Um dia que vale a pena viver
Morte e perda são assuntos difíceis de serem abordados em hospitais e consultórios médicos – e ainda mais complicados para serem discutidos em família. No entanto, são temas sobre os quais a geriatra Ana Claudia Arantes trata com muita leveza.
Seus pensamentos sobre morte e perda foram formados ao longo dos anos de profissão, atuando em unidades de terapia intensiva, hospitais e pelos cursos de especialização em cuidados paliativos no Instituto Pallium e na Universidade de Oxford, na Inglaterra. Sua visão começou a ser conhecida do grande público após Ana Claudia ser convidada para fazer uma sessão do TEDxFMUSP, conferência em que pessoas partilham experiências sobre temas que dominam, em 2012. Disponível na Internet desde 2013, a conferência da geriatra já alcançava quase um milhão de visualizações em setembro de 2016
Com o lançamento do livro A morte é um dia que vale a pena viver no VI Congresso Internacional de Cuidados Paliativos, Ana Claudia conversou sobre a obra e sua visão de cuidados paliativos.
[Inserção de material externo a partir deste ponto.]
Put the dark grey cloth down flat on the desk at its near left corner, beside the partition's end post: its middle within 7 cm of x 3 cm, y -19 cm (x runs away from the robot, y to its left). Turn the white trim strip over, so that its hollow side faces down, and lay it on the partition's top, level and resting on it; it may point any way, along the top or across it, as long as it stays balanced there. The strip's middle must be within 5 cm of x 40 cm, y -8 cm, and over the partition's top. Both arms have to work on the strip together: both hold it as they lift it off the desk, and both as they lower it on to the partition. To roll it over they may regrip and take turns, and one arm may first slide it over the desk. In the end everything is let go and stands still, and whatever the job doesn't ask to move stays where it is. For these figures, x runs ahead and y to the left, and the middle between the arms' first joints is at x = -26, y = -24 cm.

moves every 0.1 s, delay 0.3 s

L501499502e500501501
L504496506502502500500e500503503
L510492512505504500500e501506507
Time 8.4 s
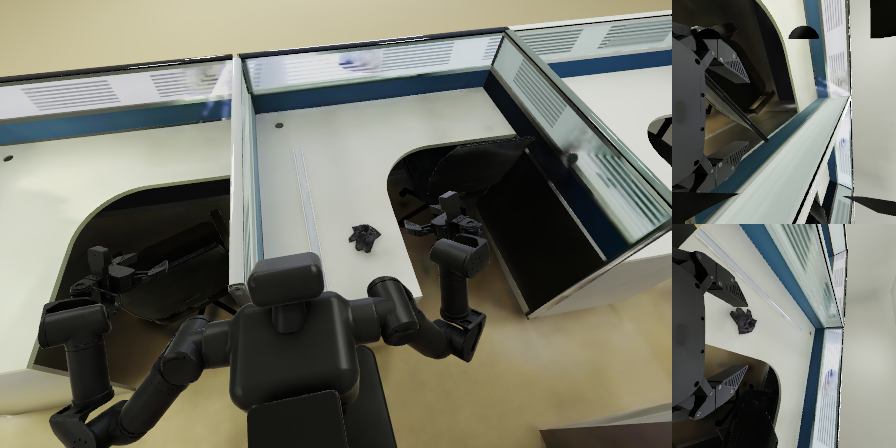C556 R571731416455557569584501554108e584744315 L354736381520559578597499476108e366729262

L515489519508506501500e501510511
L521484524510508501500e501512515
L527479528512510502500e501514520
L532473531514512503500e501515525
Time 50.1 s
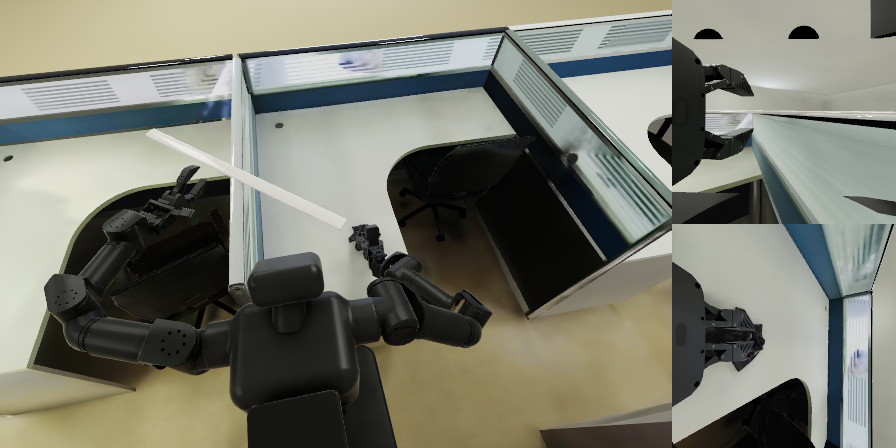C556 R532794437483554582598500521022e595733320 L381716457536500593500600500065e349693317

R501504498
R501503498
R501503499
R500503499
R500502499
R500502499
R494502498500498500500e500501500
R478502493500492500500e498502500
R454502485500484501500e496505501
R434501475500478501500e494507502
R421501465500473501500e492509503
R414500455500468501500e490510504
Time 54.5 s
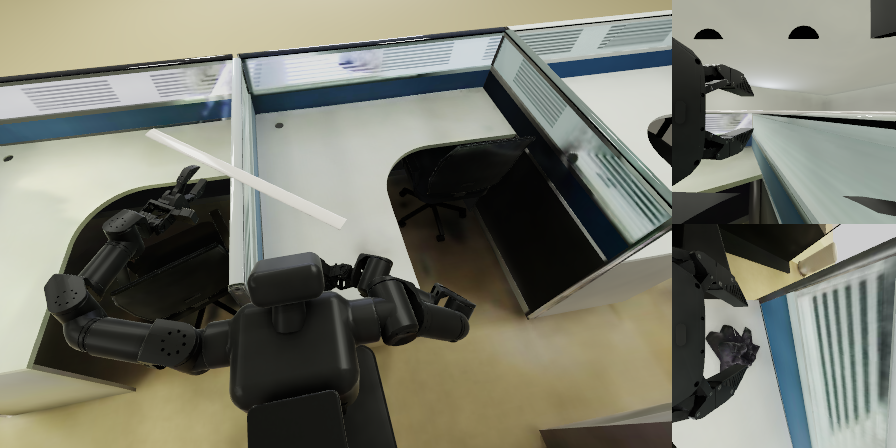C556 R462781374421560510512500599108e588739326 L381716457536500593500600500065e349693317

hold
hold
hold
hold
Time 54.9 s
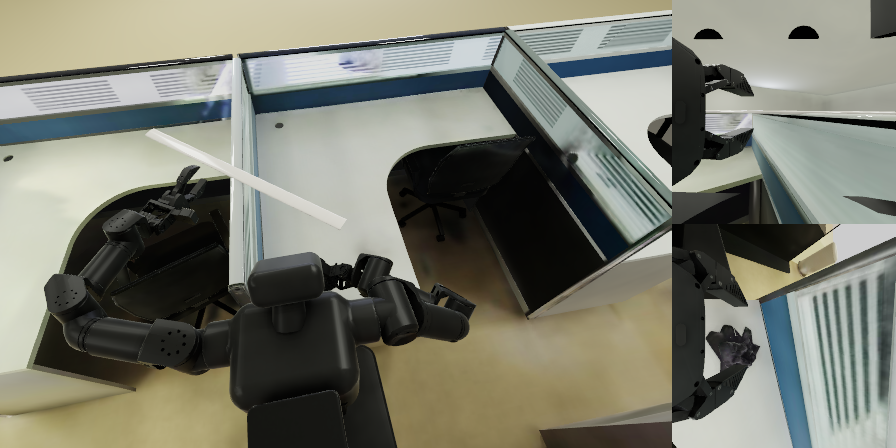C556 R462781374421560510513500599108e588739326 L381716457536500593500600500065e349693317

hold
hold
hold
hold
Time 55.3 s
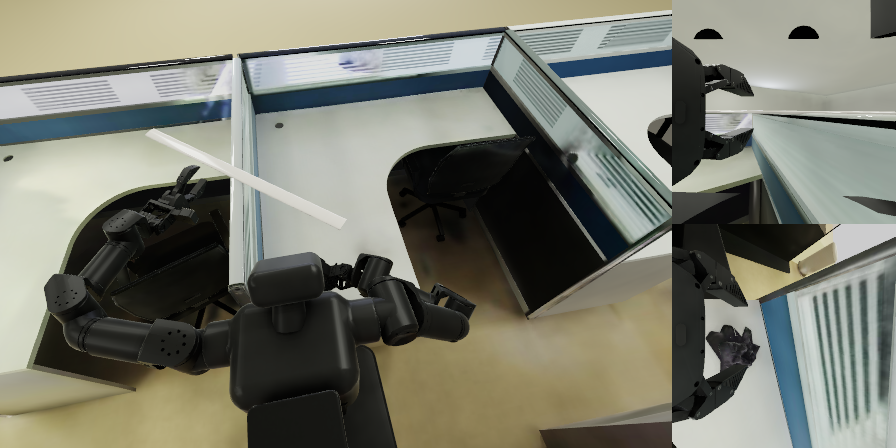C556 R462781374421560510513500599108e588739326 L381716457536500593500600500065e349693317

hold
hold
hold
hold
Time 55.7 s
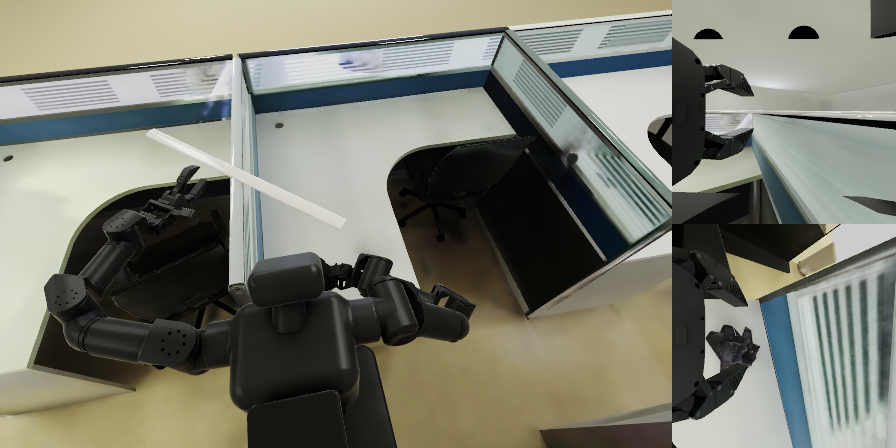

Atualmente, a médica atua em consultório próprio e no Hospice do Hospital das Clínicas da Faculdade de Medicina da USP (Universidade de São Paulo), na unidade Jaçanã. Confira a entrevista.
Por que o lançamento do livro neste momento?
O livro está sendo gestado desde 2014, quando recebi o convite da editora para escrever sobre o tema, graças ao sucesso do TEDxFMUSP que fiz. Há uma necessidade urgente de se conversar mais sobre a morte na sociedade em geral.
Para quem você escreveu o livro?
Escrevi pensando no público em geral, não só para profissionais da saúde ou para as pessoas que estão perdendo alguém. Minha proposta é compartilhar a experiência que tenho de cuidar de pessoas em fase final, contar como é viver isso como profissional de saúde. Falo de autocuidado, luto, cuidados paliativos e perda em geral, não só da morte concreta, mas da morte de relacionamentos, das coisas que perdemos todos os dias. Creio que o livro é bastante transformador.
Por que a morte é um dia que vale a pena viver?
A morte é um dia que vale a pena, porque ela está dentro da vida, não fora dela. O contrário de vida não é morte, é nascimento. A vida é um intervalo entre o nascimento e a morte. O primeiro dia de vida é nascimento e, o último, a morte. Com esse título quero provocar as pessoas a perceberam que todos os dias valem a pena ser vividos. E valem justamente por causa desse último dia – ele faz todos os outros valerem a pena. Quando não temos noção de que vamos morrer, não damos valor para os outros dias.
No TEDx, você diz que a morte não é bonita. Por quê?
As pessoas me dizem ´seu trabalho é lindo´. Não é verdade, meu trabalho não é bonito. A morte pode ter sentido como força de transformação e isso é bonito. Mas não é bonito perceber que você nunca mais vai ver a pessoa que ama, que você vai encerrar sua vida e todas as coisas que você viveu acabaram.
Quando um oncologista cura um câncer, esse resultado é uma vitória para o profissional. Qual a recompensa do médico paliativista?
Quando um médico cura um câncer, ele não tem segurança de que o paciente vai viver bem por conta disso. Vamos imaginar um rapaz de 20 anos com osteosarcoma na perna que seja jogador de basquete. Vamos amputar a perna e ele está curado, mas não necessariamente ele vai achar que a vida dele está boa. Você salvou a dimensão biológica do paciente, mas o que a vida vai significar para ele sem a perna? O paliativista alivia o sofrimento de uma pessoa – tanto físico, como social e espiritual. Isso é permitir uma boa vida, não importa quanto tempo resta dela. Por isso defendo que o paliativista precisa envolver o paciente e a família em seus cuidados. Aliviar o sofrimento de todos faz parte de seu papel.
Você que já se despediu de muitos pacientes notou se há, digamos, padrões de morte? Ou é uma experiência totalmente única a cada paciente?
Observei que as mortes mais serenas são das pessoas que vivem seu eixo de espiritualidade baseado em amor e verdade, não importa o caminho ou religião. Entendo espiritualidade como o eixo como você se relaciona consigo mesmo, com as pessoas que ama, com a sociedade e, para aqueles que creem, como se relaciona com Deus. No hospital, observei que os pacientes que tiveram as mortes mais serenas eram ateus. Já no Hospice, tive experiências lindas e vi mortes tranquilas de pessoas de diversas religiões. Por isso digo que a espiritualidade não depende do caminho religioso, mas de sua experiência de vida com amor e verdade. Se sua vida for gerada em culpa, medo, preconceito e superstição, o momento da morte costuma ser um desastre.